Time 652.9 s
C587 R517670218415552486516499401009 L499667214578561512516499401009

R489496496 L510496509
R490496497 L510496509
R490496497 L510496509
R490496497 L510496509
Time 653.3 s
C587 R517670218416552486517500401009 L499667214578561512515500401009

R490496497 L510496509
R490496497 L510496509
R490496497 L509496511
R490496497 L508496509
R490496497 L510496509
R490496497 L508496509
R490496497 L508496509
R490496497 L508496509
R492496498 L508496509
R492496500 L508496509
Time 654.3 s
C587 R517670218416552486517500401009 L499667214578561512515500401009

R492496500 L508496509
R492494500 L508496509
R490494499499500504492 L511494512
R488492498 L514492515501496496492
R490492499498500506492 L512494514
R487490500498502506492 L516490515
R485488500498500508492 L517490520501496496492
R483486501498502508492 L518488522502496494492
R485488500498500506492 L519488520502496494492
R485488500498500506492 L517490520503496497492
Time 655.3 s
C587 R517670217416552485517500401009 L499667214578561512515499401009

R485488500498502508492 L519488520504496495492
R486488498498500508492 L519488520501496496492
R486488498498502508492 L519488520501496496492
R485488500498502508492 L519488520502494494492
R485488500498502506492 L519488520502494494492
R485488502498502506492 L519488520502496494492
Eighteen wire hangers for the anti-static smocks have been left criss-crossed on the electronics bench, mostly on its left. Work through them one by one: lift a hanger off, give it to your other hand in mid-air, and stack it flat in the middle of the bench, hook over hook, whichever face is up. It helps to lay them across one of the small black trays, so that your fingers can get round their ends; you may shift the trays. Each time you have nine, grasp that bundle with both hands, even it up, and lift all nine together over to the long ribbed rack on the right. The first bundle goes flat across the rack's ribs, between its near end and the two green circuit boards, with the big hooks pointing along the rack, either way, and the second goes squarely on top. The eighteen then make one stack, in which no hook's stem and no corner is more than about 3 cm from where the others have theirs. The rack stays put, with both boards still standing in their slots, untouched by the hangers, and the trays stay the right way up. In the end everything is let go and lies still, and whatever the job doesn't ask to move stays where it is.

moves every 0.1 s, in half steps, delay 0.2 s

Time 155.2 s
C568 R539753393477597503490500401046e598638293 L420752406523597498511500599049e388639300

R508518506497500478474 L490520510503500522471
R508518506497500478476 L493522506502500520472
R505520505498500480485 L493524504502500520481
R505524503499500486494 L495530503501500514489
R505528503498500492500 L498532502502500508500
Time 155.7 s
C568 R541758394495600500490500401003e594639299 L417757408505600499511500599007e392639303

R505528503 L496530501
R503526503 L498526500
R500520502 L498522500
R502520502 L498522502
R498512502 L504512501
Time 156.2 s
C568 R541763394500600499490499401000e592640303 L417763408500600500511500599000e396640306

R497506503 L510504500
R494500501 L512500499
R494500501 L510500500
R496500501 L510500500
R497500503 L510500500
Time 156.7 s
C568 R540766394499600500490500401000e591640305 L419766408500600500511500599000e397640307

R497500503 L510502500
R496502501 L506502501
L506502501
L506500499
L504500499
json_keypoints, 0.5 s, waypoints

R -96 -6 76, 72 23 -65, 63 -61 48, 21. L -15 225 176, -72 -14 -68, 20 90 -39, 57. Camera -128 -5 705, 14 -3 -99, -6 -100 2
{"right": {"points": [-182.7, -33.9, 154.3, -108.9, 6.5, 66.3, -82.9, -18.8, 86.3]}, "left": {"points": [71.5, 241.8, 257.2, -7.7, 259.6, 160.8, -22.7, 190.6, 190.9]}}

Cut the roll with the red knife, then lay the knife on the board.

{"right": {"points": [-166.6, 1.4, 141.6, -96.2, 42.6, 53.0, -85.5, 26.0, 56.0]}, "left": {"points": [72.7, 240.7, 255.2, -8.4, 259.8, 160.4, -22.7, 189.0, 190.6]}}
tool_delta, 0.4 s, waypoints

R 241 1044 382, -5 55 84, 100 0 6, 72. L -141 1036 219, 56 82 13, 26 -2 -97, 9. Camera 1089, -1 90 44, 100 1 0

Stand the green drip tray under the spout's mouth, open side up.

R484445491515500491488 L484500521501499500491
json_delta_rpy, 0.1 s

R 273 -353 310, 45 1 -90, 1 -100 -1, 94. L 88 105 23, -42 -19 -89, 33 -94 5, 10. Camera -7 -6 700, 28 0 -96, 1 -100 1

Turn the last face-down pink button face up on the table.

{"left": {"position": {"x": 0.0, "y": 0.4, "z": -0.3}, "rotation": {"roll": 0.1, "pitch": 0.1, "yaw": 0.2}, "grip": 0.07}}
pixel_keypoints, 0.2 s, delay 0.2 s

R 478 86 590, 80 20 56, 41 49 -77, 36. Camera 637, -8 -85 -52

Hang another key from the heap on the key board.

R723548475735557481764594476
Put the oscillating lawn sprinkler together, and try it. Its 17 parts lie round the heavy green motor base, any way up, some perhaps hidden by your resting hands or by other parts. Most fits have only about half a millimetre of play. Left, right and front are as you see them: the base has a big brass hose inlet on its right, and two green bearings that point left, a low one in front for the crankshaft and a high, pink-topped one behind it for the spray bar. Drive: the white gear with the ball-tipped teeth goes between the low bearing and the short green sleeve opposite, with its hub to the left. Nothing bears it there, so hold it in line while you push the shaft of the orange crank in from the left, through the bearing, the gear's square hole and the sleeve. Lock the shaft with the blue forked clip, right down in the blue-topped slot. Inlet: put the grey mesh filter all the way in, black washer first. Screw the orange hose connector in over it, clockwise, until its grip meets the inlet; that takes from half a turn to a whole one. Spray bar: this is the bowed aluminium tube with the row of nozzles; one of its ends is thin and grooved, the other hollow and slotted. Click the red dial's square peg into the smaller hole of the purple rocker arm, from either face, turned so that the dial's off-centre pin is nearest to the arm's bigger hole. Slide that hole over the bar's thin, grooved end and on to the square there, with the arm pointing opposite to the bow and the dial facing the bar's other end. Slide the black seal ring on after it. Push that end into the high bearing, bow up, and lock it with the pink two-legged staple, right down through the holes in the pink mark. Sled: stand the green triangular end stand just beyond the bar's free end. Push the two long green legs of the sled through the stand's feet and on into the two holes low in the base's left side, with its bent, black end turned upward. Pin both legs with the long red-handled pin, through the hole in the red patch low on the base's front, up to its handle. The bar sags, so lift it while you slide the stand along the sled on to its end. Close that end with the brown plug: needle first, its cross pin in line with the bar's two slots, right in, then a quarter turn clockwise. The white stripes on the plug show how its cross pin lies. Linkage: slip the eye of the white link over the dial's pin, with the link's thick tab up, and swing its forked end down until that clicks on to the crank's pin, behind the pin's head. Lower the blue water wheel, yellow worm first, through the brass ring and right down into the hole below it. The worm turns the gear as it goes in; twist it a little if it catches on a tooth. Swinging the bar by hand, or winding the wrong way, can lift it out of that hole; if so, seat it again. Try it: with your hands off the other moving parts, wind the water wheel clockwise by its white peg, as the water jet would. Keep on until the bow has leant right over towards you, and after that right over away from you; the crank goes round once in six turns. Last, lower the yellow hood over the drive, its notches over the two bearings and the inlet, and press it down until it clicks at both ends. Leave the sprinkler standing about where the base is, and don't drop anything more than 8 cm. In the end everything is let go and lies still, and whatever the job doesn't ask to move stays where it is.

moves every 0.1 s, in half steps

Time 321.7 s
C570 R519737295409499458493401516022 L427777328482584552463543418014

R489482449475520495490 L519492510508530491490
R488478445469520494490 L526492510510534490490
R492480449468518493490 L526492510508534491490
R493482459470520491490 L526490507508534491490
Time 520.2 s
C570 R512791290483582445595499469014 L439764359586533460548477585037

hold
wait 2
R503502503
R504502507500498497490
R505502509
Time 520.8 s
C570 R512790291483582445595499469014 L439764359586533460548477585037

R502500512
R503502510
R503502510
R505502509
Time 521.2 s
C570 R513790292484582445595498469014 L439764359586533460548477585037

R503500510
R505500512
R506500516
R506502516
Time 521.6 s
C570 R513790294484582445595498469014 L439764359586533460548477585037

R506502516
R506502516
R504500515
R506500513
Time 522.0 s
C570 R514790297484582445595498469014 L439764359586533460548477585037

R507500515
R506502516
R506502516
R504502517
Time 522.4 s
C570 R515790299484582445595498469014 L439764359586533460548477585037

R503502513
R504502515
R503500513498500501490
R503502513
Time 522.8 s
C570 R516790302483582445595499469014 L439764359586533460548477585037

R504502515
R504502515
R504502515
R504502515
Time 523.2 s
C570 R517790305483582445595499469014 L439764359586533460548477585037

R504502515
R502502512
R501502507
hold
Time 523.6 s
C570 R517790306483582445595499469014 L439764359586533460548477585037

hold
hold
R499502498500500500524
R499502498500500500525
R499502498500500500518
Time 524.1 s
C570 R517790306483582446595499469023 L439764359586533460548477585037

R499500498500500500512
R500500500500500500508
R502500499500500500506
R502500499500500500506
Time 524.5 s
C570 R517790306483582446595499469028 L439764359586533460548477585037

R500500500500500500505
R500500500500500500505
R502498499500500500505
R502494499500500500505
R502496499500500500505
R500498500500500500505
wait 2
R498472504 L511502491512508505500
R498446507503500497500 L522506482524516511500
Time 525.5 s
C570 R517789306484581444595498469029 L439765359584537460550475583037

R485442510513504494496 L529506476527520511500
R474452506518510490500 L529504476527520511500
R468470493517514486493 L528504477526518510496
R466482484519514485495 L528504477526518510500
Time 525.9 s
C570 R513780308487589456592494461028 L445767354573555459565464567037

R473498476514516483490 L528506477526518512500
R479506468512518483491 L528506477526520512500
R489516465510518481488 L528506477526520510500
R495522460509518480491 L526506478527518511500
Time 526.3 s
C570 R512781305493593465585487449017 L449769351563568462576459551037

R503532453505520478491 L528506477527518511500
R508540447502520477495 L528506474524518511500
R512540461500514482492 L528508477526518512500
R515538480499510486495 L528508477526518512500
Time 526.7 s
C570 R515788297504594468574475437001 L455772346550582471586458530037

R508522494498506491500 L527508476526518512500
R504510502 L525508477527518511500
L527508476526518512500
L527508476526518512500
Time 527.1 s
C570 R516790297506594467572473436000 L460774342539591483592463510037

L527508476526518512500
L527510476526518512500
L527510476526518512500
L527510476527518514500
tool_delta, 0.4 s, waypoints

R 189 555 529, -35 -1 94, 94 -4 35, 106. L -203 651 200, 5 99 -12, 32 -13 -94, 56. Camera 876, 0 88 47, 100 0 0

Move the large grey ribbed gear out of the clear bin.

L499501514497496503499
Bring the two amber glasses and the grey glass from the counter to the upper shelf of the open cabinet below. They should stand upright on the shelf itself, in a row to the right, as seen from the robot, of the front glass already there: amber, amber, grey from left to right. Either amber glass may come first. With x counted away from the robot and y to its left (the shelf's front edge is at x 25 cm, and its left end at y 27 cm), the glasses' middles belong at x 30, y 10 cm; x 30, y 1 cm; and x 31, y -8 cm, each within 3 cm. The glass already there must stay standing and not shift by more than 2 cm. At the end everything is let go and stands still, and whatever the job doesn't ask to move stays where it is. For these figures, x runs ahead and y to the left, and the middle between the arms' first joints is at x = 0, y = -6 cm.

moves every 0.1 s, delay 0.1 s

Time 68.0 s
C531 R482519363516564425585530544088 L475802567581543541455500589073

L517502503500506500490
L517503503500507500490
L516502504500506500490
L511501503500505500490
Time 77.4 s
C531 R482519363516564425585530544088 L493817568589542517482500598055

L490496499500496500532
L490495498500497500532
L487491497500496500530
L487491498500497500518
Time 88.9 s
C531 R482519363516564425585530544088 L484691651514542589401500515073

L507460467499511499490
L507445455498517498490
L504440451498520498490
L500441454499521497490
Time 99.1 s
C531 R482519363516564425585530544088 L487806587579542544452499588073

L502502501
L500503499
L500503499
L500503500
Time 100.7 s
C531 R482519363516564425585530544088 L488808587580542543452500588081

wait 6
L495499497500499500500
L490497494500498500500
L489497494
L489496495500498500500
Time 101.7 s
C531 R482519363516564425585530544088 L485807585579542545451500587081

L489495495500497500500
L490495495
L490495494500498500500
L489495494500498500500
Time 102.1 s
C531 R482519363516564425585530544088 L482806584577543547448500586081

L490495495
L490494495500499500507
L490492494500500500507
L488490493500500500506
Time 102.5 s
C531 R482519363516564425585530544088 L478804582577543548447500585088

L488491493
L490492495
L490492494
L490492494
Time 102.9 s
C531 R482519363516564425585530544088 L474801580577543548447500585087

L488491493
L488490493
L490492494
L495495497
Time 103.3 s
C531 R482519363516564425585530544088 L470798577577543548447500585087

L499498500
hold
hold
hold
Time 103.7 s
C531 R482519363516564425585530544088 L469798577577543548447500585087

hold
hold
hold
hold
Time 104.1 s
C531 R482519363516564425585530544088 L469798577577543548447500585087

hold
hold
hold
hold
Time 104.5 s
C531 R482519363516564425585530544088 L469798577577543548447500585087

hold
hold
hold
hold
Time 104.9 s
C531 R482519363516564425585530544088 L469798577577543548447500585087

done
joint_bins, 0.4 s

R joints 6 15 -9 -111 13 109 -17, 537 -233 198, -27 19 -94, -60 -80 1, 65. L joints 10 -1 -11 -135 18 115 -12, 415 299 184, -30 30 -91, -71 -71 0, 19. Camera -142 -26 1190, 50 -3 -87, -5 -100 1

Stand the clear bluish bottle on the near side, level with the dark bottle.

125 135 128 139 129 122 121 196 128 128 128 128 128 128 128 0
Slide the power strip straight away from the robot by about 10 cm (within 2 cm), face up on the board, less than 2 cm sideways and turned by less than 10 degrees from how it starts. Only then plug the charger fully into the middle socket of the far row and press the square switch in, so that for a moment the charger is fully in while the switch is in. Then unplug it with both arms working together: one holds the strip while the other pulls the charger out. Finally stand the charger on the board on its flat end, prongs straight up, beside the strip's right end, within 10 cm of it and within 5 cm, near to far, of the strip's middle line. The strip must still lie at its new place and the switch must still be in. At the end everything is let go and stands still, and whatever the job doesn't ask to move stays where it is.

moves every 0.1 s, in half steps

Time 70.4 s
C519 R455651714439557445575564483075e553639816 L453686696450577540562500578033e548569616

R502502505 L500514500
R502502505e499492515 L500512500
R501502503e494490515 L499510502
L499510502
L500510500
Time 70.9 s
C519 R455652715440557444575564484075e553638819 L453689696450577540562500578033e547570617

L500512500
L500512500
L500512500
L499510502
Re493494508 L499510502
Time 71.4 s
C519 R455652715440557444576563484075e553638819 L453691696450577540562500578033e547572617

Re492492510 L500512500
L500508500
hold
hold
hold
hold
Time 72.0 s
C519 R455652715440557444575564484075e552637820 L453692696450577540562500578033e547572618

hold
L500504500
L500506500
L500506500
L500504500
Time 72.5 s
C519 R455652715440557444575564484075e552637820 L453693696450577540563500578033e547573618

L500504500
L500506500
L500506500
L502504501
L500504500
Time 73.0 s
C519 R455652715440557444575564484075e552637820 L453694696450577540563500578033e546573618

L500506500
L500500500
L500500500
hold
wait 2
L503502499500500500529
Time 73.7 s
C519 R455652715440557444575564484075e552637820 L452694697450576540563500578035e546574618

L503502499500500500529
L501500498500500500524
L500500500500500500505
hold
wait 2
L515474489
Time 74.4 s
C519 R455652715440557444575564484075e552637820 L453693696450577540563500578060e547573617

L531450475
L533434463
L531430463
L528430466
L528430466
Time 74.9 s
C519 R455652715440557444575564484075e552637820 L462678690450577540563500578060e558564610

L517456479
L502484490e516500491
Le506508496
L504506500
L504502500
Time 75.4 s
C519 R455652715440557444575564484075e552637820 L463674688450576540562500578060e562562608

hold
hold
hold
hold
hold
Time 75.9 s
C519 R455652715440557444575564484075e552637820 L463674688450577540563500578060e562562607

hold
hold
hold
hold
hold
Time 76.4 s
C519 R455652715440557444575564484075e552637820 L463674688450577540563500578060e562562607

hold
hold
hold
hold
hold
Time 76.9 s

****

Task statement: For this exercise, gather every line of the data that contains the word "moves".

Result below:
moves every 0.1 s, in half steps, delay 0.2 s
moves every 0.1 s, in half steps
moves every 0.1 s, delay 0.1 s
moves every 0.1 s, in half steps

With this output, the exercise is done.